IUBMB Life
- Discipline: Biochemistry and Molecular Biology
- Language: English
- Edited by: Angelo Azzi and William J. Whelan

Publication details
- Former name(s): Biochemistry and Molecular Biology International
- History: 1999
- Publisher: John Wiley & Sons (United States)
- Frequency: Monthly
- Open access: After 1 year
- Impact factor: 4.709 (2021)

Standard abbreviations
- ISO 4: IUBMB Life

Indexing
- CODEN: IULIF8
- ISSN: 1521-6543 (print) 1521-6551 (web)

Links
- Journal homepage; Online access;

= IUBMB Life =

IUBMB Life is a peer-reviewed scientific journal of developmental biology that was established in 1999. It is one of four official journals of the IUBMB. The journal is published monthly by John Wiley & Sons.

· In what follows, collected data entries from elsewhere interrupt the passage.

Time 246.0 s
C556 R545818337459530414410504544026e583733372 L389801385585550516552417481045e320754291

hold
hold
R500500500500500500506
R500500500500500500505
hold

According to the Journal Citation Reports, the journal has a 2020 impact factor of 3.885, ranking it 147th out of 297 journals in the category "Biochemistry and Molecular Biology" and 121st out of 195 journals in the category "Cell Biology".

== Aims and Scope ==
IUBMB Life is the flagship journal of the International Union of Biochemistry and Molecular Biology and is devoted to the rapid publication of the most novel and significant original research articles, reviews, and hypotheses in the broadly defined fields of biochemistry, molecular biology, cell biology, and molecular medicine. The journal publishes interdisciplinary, basic to translational research and covers all fields in the life science at every level of organization:

Research communications are original research articles that present new findings of unusually high importance, which provide major new functional insights in biology. Critical Reviews are short, concise, and sharply focused reviews of current hot topics in the biological sciences. Critical Reviews and Hypotheses Papers make new specialized areas highly accessible to all scientists and develop novel insights and approaches for future research. Articles that integrate several biological disciplines, or successfully relate basic biology to human pathology or medicine, are especially encouraged.